I can control dpi, and the scaling of the axis just fine, I just need method for reliably displaying the plot pixel for pixel on whatever digital screen I am using.
Displaying them on a digital screen has proven tricky. I have taken into account the dpi of the screen and factoring that in generation of the plot. The most reliable way I have found to display the plots has been to save them as a .png file and open them up in MS paint. I initially had success with matplotlib's standard plot viewer, however, it has proven unreliable when using a 4k screen for some reason I cannot explain even after taking into account the dpi change. I'd really love use the standard viewer as it is simple and you can even probe the image if you'd like but the unreliable scaling kills this option for me. I did some research whether there were parameters that could lock the scaling functionality of the window and keep it at its native resolution but found none.
I have tried some other libraries such as PIL to display the image but that uses the OS image viewer which displays it at the most convenient size.
Some ideas floating in my head are:
- pygame. I have tinkered with that library and it offers some good pixel control functionality.
- Alternative display functions built into matplotlib that I am simply not aware of.
This is the current script I am working with.
import matplotlib.pyplot as plt
import numpy as np
#from PIL import Image
#import matplotlib.image as mpimg
def set_size(w,h, ax= None):
"""w, h: width, height in inches"""
if not ax: ax=plt.gca()
l = ax.figure.subplotpars.left
r = ax.figure.subplotpars.right
t = ax.figure.subplotpars.top
b = ax.figure.subplotpars.bottom
print(l,b,r,t)
figw = float(w)/(r-l)
figh = float(h)/(t-b)
ax.figure.set_size_inches(figw, figh)
#Establishing axis limits
xlabel = "Distance (IN)"
xmin=1800
xmax = 3100 #+ 20 * 100
xstep = 100
xscale = np.arange(xmin, xmax + xstep, xstep)
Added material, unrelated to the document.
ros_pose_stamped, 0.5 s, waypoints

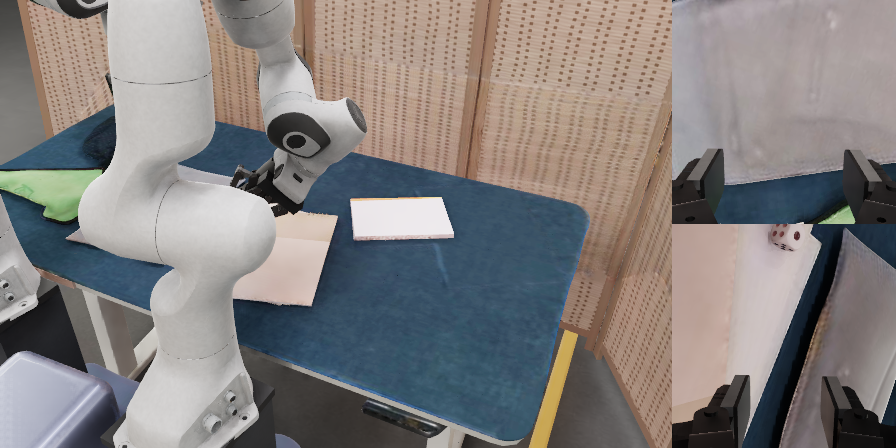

ylabel = "Velcocity (M/S)"
ymin=0
ymax = 1.0 #+.1 *20
ystep = .1
yscale = np.arange(ymin, ymax + ystep, ystep)
#fig, ax=plt.subplots(dpi = 102.4)#For 22in @ 1080p
fig, ax=plt.subplots(dpi = 163)#For 27in @ 4k
#Without removing the margins the scale is off.
#If the margins could be measured and accounted for then there would be
#little they could have a value.
plt.subplots_adjust(.04,.05,.96,.95)
plt.margins(x = 0, y = 0)
#Having issues with the graph scaling
#fig.tight_layout()
ax.set_xticks(xscale)
ax.set_yticks(yscale)
ax.set_xlim(xscale[0], xscale[-1])
ax.set_ylim(yscale[0], yscale[-1])
#ax.plot([0,1,2,3,4,5],[0,1,2,3,4,5])
ax.plot([1900,2100,2400,2700],[.1,.2,.3,.4])
plt.xlabel(xlabel)
plt.ylabel(ylabel)
plt.grid()
set_size(len(xscale)-1, len(yscale)-1)
fig.savefig('plot.pdf')#, bbox_inches = 'tight')
fig.savefig('plot.png')#, bbox_inches = 'tight')
plt.show()
#im = Image.open('axis_ticks_cm.png')
#im.show()
# im = mpimg.imread('axis_ticks_cm.png')
# imgplot = plt.imshow(im)
# plt.show()
I don't know my way around figure and axis objects yet. So the code likely looks like it was haphazardly assembled- which it was. A lot of try and error but I'm figuring it out.
Axis Scaling References: Axes class - set explicitly size How do you change the size of figures drawn with Matplotlib?